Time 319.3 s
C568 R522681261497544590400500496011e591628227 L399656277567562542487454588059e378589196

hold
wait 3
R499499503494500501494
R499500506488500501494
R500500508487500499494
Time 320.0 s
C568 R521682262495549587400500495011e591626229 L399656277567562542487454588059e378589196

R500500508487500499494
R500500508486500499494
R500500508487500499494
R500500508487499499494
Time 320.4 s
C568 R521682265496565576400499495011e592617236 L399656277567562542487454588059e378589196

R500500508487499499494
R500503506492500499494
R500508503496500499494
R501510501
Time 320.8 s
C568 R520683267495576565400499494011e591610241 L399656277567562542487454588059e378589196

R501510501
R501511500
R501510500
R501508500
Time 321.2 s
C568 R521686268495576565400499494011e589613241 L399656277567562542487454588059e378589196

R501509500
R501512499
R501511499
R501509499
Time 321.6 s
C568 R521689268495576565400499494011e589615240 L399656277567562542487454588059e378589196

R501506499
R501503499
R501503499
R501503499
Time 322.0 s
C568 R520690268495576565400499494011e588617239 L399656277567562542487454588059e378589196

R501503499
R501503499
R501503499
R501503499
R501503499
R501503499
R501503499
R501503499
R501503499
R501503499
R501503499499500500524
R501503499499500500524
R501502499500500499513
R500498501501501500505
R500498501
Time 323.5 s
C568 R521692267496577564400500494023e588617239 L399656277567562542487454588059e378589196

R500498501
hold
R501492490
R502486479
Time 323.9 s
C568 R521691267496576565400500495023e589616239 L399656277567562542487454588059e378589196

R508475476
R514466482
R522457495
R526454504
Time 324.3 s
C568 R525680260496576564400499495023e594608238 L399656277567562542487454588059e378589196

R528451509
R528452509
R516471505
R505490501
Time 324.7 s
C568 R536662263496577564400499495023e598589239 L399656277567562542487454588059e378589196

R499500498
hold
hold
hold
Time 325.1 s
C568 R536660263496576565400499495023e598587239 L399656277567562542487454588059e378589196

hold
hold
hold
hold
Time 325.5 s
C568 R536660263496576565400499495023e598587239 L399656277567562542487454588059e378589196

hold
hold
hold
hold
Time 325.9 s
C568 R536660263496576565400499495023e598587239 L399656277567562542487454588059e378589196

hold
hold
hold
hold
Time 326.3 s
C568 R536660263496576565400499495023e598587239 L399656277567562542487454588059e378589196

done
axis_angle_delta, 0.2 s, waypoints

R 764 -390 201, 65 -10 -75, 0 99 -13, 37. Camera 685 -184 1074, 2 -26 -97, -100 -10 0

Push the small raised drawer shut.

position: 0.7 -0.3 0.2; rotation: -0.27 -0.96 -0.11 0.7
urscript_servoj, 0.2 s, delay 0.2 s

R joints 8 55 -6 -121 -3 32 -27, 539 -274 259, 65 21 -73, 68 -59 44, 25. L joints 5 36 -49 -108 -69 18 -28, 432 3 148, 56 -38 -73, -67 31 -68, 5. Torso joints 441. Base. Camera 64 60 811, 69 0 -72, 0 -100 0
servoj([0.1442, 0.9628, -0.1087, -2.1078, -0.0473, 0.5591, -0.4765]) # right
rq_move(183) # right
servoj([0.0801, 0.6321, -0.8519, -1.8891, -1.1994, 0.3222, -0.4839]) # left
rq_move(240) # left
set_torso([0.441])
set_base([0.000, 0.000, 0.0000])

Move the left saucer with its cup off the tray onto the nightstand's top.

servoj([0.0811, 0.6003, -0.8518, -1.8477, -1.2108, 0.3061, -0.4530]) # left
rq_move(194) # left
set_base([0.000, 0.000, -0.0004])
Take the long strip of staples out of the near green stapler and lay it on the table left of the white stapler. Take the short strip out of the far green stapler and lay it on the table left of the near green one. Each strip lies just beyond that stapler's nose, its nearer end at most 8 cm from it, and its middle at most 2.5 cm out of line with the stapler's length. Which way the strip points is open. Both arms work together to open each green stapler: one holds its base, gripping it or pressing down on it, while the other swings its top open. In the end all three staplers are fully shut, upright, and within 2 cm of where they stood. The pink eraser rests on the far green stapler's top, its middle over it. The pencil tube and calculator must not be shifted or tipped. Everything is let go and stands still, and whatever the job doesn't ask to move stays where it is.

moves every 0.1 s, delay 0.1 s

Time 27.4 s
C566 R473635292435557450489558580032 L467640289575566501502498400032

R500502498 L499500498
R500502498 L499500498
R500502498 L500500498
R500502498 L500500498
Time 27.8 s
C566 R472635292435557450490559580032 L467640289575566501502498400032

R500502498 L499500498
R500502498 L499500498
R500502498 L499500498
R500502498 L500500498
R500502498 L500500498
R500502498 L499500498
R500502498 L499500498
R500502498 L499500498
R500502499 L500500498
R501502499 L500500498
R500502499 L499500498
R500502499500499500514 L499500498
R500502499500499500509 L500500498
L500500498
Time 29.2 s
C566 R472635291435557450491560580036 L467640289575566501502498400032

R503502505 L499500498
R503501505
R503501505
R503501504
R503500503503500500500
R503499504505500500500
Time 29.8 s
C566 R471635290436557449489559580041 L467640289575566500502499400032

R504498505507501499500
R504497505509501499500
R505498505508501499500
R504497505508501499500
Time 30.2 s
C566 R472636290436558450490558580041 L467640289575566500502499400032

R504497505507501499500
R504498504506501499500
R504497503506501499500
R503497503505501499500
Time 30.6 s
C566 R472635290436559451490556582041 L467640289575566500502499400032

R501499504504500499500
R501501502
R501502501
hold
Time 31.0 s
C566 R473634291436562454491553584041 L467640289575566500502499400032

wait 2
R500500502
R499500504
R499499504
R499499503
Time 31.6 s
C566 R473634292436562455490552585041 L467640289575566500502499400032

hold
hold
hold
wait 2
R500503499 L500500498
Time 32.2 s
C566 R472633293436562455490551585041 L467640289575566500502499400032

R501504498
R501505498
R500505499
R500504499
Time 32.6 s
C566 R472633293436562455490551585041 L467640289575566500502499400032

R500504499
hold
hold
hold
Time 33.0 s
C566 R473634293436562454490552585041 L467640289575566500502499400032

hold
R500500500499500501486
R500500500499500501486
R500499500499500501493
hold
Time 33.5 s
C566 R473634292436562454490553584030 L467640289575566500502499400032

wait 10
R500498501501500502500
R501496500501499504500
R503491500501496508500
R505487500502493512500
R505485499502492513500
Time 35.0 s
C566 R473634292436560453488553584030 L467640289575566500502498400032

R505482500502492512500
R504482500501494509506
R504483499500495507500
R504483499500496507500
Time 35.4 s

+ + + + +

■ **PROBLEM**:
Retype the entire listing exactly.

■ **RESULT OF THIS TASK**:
Time 319.3 s
C568 R522681261497544590400500496011e591628227 L399656277567562542487454588059e378589196

hold
wait 3
R499499503494500501494
R499500506488500501494
R500500508487500499494
Time 320.0 s
C568 R521682262495549587400500495011e591626229 L399656277567562542487454588059e378589196

R500500508487500499494
R500500508486500499494
R500500508487500499494
R500500508487499499494
Time 320.4 s
C568 R521682265496565576400499495011e592617236 L399656277567562542487454588059e378589196

R500500508487499499494
R500503506492500499494
R500508503496500499494
R501510501
Time 320.8 s
C568 R520683267495576565400499494011e591610241 L399656277567562542487454588059e378589196

R501510501
R501511500
R501510500
R501508500
Time 321.2 s
C568 R521686268495576565400499494011e589613241 L399656277567562542487454588059e378589196

R501509500
R501512499
R501511499
R501509499
Time 321.6 s
C568 R521689268495576565400499494011e589615240 L399656277567562542487454588059e378589196

R501506499
R501503499
R501503499
R501503499
Time 322.0 s
C568 R520690268495576565400499494011e588617239 L399656277567562542487454588059e378589196

R501503499
R501503499
R501503499
R501503499
R501503499
R501503499
R501503499
R501503499
R501503499
R501503499
R501503499499500500524
R501503499499500500524
R501502499500500499513
R500498501501501500505
R500498501
Time 323.5 s
C568 R521692267496577564400500494023e588617239 L399656277567562542487454588059e378589196

R500498501
hold
R501492490
R502486479
Time 323.9 s
C568 R521691267496576565400500495023e589616239 L399656277567562542487454588059e378589196

R508475476
R514466482
R522457495
R526454504
Time 324.3 s
C568 R525680260496576564400499495023e594608238 L399656277567562542487454588059e378589196

R528451509
R528452509
R516471505
R505490501
Time 324.7 s
C568 R536662263496577564400499495023e598589239 L399656277567562542487454588059e378589196

R499500498
hold
hold
hold
Time 325.1 s
C568 R536660263496576565400499495023e598587239 L399656277567562542487454588059e378589196

hold
hold
hold
hold
Time 325.5 s
C568 R536660263496576565400499495023e598587239 L399656277567562542487454588059e378589196

hold
hold
hold
hold
Time 325.9 s
C568 R536660263496576565400499495023e598587239 L399656277567562542487454588059e378589196

hold
hold
hold
hold
Time 326.3 s
C568 R536660263496576565400499495023e598587239 L399656277567562542487454588059e378589196

done
axis_angle_delta, 0.2 s, waypoints

R 764 -390 201, 65 -10 -75, 0 99 -13, 37. Camera 685 -184 1074, 2 -26 -97, -100 -10 0

Push the small raised drawer shut.

position: 0.7 -0.3 0.2; rotation: -0.27 -0.96 -0.11 0.7
urscript_servoj, 0.2 s, delay 0.2 s

R joints 8 55 -6 -121 -3 32 -27, 539 -274 259, 65 21 -73, 68 -59 44, 25. L joints 5 36 -49 -108 -69 18 -28, 432 3 148, 56 -38 -73, -67 31 -68, 5. Torso joints 441. Base. Camera 64 60 811, 69 0 -72, 0 -100 0
servoj([0.1442, 0.9628, -0.1087, -2.1078, -0.0473, 0.5591, -0.4765]) # right
rq_move(183) # right
servoj([0.0801, 0.6321, -0.8519, -1.8891, -1.1994, 0.3222, -0.4839]) # left
rq_move(240) # left
set_torso([0.441])
set_base([0.000, 0.000, 0.0000])

Move the left saucer with its cup off the tray onto the nightstand's top.

servoj([0.0811, 0.6003, -0.8518, -1.8477, -1.2108, 0.3061, -0.4530]) # left
rq_move(194) # left
set_base([0.000, 0.000, -0.0004])
Take the long strip of staples out of the near green stapler and lay it on the table left of the white stapler. Take the short strip out of the far green stapler and lay it on the table left of the near green one. Each strip lies just beyond that stapler's nose, its nearer end at most 8 cm from it, and its middle at most 2.5 cm out of line with the stapler's length. Which way the strip points is open. Both arms work together to open each green stapler: one holds its base, gripping it or pressing down on it, while the other swings its top open. In the end all three staplers are fully shut, upright, and within 2 cm of where they stood. The pink eraser rests on the far green stapler's top, its middle over it. The pencil tube and calculator must not be shifted or tipped. Everything is let go and stands still, and whatever the job doesn't ask to move stays where it is.

moves every 0.1 s, delay 0.1 s

Time 27.4 s
C566 R473635292435557450489558580032 L467640289575566501502498400032

R500502498 L499500498
R500502498 L499500498
R500502498 L500500498
R500502498 L500500498
Time 27.8 s
C566 R472635292435557450490559580032 L467640289575566501502498400032

R500502498 L499500498
R500502498 L499500498
R500502498 L499500498
R500502498 L500500498
R500502498 L500500498
R500502498 L499500498
R500502498 L499500498
R500502498 L499500498
R500502499 L500500498
R501502499 L500500498
R500502499 L499500498
R500502499500499500514 L499500498
R500502499500499500509 L500500498
L500500498
Time 29.2 s
C566 R472635291435557450491560580036 L467640289575566501502498400032

R503502505 L499500498
R503501505
R503501505
R503501504
R503500503503500500500
R503499504505500500500
Time 29.8 s
C566 R471635290436557449489559580041 L467640289575566500502499400032

R504498505507501499500
R504497505509501499500
R505498505508501499500
R504497505508501499500
Time 30.2 s
C566 R472636290436558450490558580041 L467640289575566500502499400032

R504497505507501499500
R504498504506501499500
R504497503506501499500
R503497503505501499500
Time 30.6 s
C566 R472635290436559451490556582041 L467640289575566500502499400032

R501499504504500499500
R501501502
R501502501
hold
Time 31.0 s
C566 R473634291436562454491553584041 L467640289575566500502499400032

wait 2
R500500502
R499500504
R499499504
R499499503
Time 31.6 s
C566 R473634292436562455490552585041 L467640289575566500502499400032

hold
hold
hold
wait 2
R500503499 L500500498
Time 32.2 s
C566 R472633293436562455490551585041 L467640289575566500502499400032

R501504498
R501505498
R500505499
R500504499
Time 32.6 s
C566 R472633293436562455490551585041 L467640289575566500502499400032

R500504499
hold
hold
hold
Time 33.0 s
C566 R473634293436562454490552585041 L467640289575566500502499400032

hold
R500500500499500501486
R500500500499500501486
R500499500499500501493
hold
Time 33.5 s
C566 R473634292436562454490553584030 L467640289575566500502499400032

wait 10
R500498501501500502500
R501496500501499504500
R503491500501496508500
R505487500502493512500
R505485499502492513500
Time 35.0 s
C566 R473634292436560453488553584030 L467640289575566500502498400032

R505482500502492512500
R504482500501494509506
R504483499500495507500
R504483499500496507500
Time 35.4 s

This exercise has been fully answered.